The same 115 patients got two scans, and the newer one declared most of the "ineligible" group eligible for treatment after all.

That is the finding of a retrospective study published online June 12 in Neuroendocrinology ↗. All 115 had well-differentiated neuroendocrine tumors of the gut and pancreas, the slow-growing cancers that often need a specialized therapy because they spread quietly and resist ordinary chemo. The two scans disagreed on who qualified for that therapy. The disagreement ran almost entirely in one direction.

The therapy, and the gate in front of it

The treatment is peptide receptor radionuclide therapy, or PRRT. The peptide is a lab-made copy of the hormone somatostatin, re-engineered to carry a radioactive atom of lutetium-177. Neuroendocrine tumors tend to stud their surface with somatostatin receptors, so the peptide homes to the tumor and irradiates it from the inside. Sold as Lutathera, it is the same class of "radioactive peptide" the platform covered on June 4, when a single-center study ↗ found it worked in tumor subtypes the big trials skipped.

To qualify, a patient's tumor has to light up brightly enough on a scan that detects those same receptors. The brightness gets graded on the Krenning score, a 0 to 4 scale. The pivotal trials set the bar there: NETTER-1 used Krenning of at least 2, the stricter NETTER-2 used at least 3.

The catch is that there is more than one scan, and they do not light tumors up equally.

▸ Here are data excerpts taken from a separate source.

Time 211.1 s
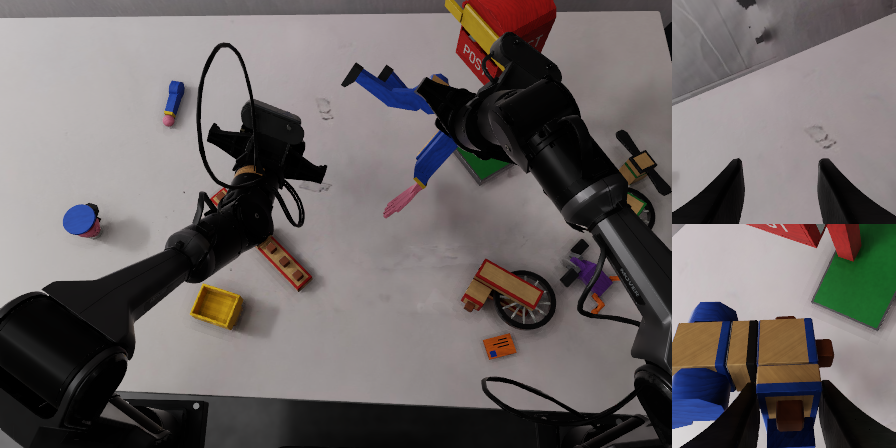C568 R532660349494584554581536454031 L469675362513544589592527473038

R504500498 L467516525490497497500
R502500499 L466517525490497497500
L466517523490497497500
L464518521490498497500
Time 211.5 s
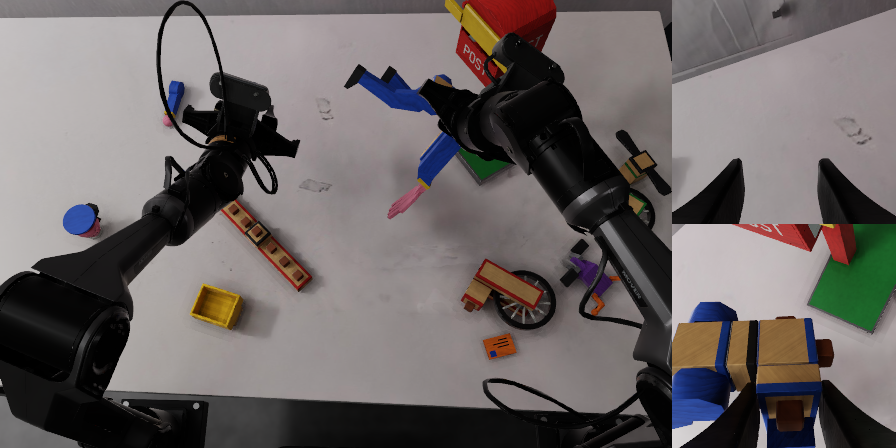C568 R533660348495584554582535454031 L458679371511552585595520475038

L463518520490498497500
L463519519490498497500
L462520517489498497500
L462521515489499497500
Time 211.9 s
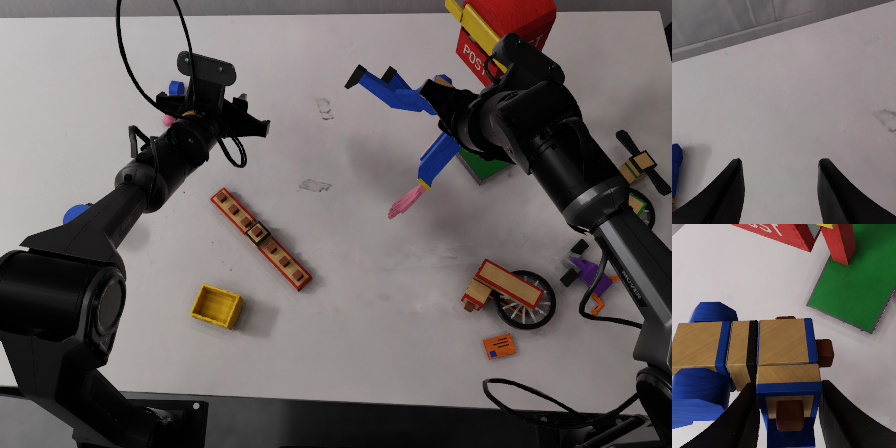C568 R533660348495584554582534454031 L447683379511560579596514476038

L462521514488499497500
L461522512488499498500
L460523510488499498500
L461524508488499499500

A brighter scan, a higher score

The older method is [111In]octreotide scintigraphy, a planar gamma-camera image built on a radiolabeled version of octreotide ↗, the somatostatin-mimicking drug. The newer method is [68Ga]DOTATOC PET, a positron scan that is simply more sensitive. Point both at the same tumor and the PET image reads brighter, which pushes the Krenning score up.

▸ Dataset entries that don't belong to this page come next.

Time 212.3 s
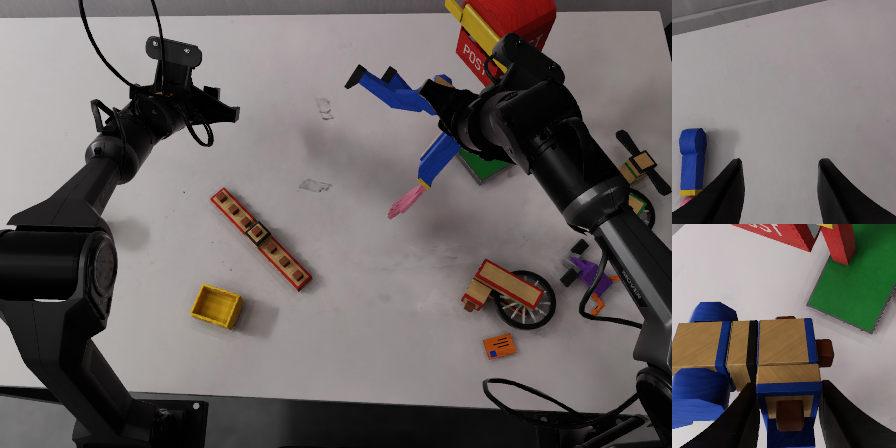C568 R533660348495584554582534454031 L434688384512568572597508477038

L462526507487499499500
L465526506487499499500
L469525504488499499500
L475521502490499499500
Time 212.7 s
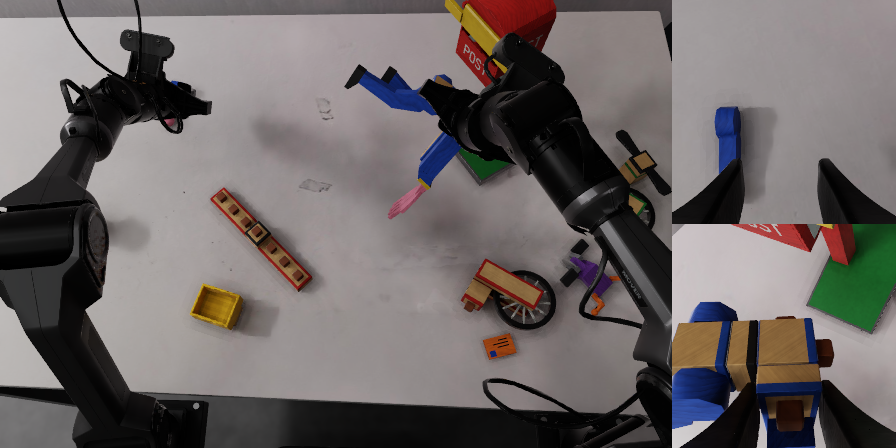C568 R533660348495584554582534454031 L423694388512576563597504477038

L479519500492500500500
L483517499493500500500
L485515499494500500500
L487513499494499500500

The numbers are stark. Median Krenning score was 3 on PET versus 2 on the planar scan. Eligibility under the NETTER-1 bar rose from 59.1 percent of patients on planar imaging to 81.7 percent on PET. Under the stricter NETTER-2 bar it rose from 48.7 percent to 76.5 percent. Among patients already eligible on the old scan, the PET almost always agreed: 95.6 percent stayed eligible under NETTER-1, 98.2 percent under NETTER-2. The movement was nearly one-way. The newer scan rarely knocked anyone out, it mostly pulled people in. More than half of the patients ruled ineligible on planar imaging, 61.7 percent under NETTER-1 and 55.9 percent under NETTER-2, were reclassified as eligible once the PET was read.

Why the scan is the story

A patient does not choose their Krenning score. The scanner in the building does. If a center still runs planar octreotide scintigraphy, a patient whose tumor would have qualified on PET can be scored out of a treatment that might have helped, not because the disease changed but because the camera did. The eligibility thresholds were written on trials, and the trials assumed an imaging standard. When the imaging gets sharper than the standard, the threshold quietly drifts.

The authors offer one way to pin it down. Quantitative PET, rather than the eyeball Krenning grade, separated the high-uptake tumors cleanly: a maximum standardized uptake value of 9.2 discriminated Krenning of at least 3 with an area under the curve of 0.93, where 1.0 is perfect. Metastatic disease lit up brightest, with nearly ten times the odds of strong uptake (odds ratio 9.5).

This is one retrospective series at one center, and Krenning remains a semi-quantitative read rather than a hard cutoff. But the direction is hard to argue with. A peptide therapy is only as available as the scan that gates it, and the gate just moved.